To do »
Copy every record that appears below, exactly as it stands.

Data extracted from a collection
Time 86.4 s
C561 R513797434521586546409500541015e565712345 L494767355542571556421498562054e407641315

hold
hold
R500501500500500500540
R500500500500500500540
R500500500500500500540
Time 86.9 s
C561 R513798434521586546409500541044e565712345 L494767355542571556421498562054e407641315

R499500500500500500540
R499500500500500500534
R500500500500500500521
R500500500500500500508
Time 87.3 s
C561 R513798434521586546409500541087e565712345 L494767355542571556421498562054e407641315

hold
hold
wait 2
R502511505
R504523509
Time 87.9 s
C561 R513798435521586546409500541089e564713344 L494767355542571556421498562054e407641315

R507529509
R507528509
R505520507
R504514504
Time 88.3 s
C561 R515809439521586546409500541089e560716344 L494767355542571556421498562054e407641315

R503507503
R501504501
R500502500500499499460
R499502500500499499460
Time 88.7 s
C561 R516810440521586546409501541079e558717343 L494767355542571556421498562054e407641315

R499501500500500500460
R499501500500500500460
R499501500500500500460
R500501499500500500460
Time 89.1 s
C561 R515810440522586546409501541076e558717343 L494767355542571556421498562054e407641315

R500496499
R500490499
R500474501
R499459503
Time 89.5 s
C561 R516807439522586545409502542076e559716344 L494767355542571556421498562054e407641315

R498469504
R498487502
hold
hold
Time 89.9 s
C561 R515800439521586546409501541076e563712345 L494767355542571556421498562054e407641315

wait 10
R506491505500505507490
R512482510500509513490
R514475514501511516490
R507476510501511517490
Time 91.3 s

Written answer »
Time 86.4 s
C561 R513797434521586546409500541015e565712345 L494767355542571556421498562054e407641315

hold
hold
R500501500500500500540
R500500500500500500540
R500500500500500500540
Time 86.9 s
C561 R513798434521586546409500541044e565712345 L494767355542571556421498562054e407641315

R499500500500500500540
R499500500500500500534
R500500500500500500521
R500500500500500500508
Time 87.3 s
C561 R513798434521586546409500541087e565712345 L494767355542571556421498562054e407641315

hold
hold
wait 2
R502511505
R504523509
Time 87.9 s
C561 R513798435521586546409500541089e564713344 L494767355542571556421498562054e407641315

R507529509
R507528509
R505520507
R504514504
Time 88.3 s
C561 R515809439521586546409500541089e560716344 L494767355542571556421498562054e407641315

R503507503
R501504501
R500502500500499499460
R499502500500499499460
Time 88.7 s
C561 R516810440521586546409501541079e558717343 L494767355542571556421498562054e407641315

R499501500500500500460
R499501500500500500460
R499501500500500500460
R500501499500500500460
Time 89.1 s
C561 R515810440522586546409501541076e558717343 L494767355542571556421498562054e407641315

R500496499
R500490499
R500474501
R499459503
Time 89.5 s
C561 R516807439522586545409502542076e559716344 L494767355542571556421498562054e407641315

R498469504
R498487502
hold
hold
Time 89.9 s
C561 R515800439521586546409501541076e563712345 L494767355542571556421498562054e407641315

wait 10
R506491505500505507490
R512482510500509513490
R514475514501511516490
R507476510501511517490
Time 91.3 s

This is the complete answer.